Questo quadro non implica l’assenza di rischi. Bitcoin continua a essere sensibile alla liquidità globale, alle decisioni delle banche centrali e agli sviluppi normativi. Fasi di avversione al rischio sui mercati tradizionali possono riflettersi anche sugli asset digitali. Nella lettura degli analisti, tuttavia, questi elementi incidono più sulla tempistica dei movimenti che sulla direzione strutturale del trend.
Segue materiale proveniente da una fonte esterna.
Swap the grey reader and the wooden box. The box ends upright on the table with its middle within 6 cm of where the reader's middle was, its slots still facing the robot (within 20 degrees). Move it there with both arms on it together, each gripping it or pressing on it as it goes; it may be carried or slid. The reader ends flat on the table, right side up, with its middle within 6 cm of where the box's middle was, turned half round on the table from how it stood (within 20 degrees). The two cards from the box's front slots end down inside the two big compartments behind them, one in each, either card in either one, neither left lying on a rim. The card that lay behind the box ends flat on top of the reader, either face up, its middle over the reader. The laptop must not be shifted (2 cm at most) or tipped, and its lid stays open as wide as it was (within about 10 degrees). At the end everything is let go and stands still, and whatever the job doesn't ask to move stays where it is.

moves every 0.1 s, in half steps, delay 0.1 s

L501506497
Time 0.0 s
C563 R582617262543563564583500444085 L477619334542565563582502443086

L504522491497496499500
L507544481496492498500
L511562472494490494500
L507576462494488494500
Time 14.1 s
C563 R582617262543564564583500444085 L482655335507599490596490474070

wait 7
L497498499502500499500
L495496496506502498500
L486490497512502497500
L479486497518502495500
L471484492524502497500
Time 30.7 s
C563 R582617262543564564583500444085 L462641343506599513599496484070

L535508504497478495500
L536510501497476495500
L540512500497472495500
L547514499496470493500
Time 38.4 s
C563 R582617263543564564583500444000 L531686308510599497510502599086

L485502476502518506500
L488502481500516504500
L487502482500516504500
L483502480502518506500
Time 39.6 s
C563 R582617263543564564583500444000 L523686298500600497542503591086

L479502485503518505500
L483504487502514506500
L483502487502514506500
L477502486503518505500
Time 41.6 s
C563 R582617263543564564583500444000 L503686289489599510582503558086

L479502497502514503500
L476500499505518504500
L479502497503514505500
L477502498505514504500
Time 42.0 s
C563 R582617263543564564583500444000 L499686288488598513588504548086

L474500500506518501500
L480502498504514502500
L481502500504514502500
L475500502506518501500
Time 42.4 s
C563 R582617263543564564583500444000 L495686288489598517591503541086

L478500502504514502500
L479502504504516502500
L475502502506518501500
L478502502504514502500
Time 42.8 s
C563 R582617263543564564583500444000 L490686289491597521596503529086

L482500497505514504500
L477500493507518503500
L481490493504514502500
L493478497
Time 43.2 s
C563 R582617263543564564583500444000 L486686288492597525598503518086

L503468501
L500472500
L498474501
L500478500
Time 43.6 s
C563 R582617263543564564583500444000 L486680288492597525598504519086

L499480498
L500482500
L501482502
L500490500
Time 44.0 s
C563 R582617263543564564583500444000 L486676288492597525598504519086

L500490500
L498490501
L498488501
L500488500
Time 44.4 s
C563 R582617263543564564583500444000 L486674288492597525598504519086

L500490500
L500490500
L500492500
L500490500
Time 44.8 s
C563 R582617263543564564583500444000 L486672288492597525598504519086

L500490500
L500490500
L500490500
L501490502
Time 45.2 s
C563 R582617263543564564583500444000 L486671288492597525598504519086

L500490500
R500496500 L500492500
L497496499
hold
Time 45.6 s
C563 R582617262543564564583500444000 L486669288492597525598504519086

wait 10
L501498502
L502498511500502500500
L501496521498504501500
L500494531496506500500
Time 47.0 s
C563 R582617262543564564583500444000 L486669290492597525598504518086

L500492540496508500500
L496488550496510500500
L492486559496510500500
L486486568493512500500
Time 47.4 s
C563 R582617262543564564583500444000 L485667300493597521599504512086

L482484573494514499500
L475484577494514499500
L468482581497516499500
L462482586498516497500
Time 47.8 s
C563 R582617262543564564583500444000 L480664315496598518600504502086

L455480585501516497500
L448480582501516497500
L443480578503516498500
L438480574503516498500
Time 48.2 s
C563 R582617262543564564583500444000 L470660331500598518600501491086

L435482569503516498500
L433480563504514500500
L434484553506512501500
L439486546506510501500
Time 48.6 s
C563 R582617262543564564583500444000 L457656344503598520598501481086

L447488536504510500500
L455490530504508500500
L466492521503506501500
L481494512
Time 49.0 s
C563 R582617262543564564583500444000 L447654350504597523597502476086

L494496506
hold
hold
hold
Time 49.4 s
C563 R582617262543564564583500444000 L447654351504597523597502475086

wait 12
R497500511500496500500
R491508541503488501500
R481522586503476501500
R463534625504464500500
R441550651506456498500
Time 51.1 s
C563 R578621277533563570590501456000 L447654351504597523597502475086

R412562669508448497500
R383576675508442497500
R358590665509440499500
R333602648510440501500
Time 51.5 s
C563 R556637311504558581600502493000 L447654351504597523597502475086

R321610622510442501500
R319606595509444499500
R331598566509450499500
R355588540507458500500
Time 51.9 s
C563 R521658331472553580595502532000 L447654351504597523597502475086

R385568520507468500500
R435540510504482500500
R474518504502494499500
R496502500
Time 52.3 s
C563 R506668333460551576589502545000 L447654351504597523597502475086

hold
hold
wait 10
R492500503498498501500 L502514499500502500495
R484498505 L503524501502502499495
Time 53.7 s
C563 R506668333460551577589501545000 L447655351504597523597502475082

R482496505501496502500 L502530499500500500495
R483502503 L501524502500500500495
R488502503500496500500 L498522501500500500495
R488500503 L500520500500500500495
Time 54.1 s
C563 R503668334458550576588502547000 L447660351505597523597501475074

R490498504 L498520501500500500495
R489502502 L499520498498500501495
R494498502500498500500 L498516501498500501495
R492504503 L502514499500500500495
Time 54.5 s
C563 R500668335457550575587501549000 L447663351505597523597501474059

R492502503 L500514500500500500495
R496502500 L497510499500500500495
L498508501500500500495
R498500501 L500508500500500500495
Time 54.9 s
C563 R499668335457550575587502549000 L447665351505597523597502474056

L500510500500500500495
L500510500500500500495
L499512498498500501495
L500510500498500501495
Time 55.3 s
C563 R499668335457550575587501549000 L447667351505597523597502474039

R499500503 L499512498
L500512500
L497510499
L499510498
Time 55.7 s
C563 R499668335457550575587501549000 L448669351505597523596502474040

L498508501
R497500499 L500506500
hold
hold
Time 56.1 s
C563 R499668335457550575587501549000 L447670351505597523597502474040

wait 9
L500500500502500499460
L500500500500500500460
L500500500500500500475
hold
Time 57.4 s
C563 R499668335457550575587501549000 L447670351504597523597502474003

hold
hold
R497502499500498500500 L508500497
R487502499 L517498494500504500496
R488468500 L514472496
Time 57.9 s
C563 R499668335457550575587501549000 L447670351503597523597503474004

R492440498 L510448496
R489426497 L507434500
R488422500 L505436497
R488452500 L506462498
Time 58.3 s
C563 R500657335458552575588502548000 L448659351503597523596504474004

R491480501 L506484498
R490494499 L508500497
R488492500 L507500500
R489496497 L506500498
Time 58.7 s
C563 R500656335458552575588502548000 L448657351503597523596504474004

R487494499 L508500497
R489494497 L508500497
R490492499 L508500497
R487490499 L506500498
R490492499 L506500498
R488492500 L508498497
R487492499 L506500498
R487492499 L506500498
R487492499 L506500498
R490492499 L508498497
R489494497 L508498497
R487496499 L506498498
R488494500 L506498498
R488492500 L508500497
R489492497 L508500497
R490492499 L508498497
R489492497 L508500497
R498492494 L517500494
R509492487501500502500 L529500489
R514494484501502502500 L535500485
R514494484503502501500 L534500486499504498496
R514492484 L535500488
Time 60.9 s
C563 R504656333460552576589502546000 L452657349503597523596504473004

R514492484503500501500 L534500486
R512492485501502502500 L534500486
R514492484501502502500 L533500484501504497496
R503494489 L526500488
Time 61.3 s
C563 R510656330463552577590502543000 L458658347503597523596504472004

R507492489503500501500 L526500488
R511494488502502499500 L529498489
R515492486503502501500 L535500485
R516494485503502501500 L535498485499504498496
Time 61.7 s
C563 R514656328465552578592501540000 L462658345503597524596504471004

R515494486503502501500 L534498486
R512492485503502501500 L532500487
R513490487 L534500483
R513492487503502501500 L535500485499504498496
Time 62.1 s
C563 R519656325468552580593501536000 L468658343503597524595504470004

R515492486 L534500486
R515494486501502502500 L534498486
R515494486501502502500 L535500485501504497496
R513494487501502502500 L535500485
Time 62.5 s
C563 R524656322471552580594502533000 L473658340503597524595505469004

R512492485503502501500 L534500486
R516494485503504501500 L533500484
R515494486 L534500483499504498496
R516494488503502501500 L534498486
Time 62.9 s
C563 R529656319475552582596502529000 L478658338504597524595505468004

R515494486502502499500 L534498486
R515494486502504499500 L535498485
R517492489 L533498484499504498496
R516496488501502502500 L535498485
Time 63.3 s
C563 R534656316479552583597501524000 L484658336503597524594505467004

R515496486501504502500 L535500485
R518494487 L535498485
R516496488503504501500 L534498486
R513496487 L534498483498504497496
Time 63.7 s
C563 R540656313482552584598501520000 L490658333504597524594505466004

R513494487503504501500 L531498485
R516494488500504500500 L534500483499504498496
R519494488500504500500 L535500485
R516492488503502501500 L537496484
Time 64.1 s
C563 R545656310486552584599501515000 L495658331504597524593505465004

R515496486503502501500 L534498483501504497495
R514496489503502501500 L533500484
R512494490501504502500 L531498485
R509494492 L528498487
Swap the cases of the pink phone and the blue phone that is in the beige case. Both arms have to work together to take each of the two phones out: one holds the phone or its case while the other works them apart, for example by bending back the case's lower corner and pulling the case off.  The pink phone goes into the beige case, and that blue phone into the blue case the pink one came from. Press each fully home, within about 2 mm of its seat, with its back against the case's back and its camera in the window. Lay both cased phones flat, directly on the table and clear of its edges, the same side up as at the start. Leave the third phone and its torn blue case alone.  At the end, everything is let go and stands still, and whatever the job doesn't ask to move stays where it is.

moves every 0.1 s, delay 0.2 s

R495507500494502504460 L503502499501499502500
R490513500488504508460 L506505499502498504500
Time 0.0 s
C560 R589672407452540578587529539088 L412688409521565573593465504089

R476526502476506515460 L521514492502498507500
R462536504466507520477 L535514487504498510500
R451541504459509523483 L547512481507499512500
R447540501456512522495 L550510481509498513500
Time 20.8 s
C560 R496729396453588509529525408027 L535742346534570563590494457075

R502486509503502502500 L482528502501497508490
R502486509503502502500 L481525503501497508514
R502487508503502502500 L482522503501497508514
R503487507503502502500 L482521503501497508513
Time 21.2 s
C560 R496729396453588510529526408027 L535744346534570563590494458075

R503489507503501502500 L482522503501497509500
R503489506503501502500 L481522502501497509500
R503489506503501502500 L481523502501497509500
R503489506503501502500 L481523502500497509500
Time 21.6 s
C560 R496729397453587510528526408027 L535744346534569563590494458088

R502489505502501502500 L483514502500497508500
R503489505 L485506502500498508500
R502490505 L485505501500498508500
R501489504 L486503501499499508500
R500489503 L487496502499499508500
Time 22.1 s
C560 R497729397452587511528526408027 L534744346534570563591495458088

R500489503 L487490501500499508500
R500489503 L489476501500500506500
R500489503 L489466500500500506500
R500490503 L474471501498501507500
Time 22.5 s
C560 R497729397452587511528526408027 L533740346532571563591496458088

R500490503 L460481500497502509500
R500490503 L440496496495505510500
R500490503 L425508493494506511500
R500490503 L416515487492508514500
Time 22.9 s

Correzione o reset costruttivo

L’interpretazione prevalente è quella di un riassetto costruttivo piuttosto che di un’inversione di ciclo. Dopo forti rialzi, le fasi di raffreddamento aiutano a riequilibrare il posizionamento e le aspettative del mercato.

Se i driver strutturali — adozione, infrastruttura e partecipazione istituzionale — continueranno a rafforzarsi, la fase attuale potrebbe essere letta come una pausa tecnica all’interno di un percorso più ampio. Per chi mantiene una visione di lungo periodo, il punto centrale non sono le oscillazioni settimanali, ma la traiettoria dei prossimi anni.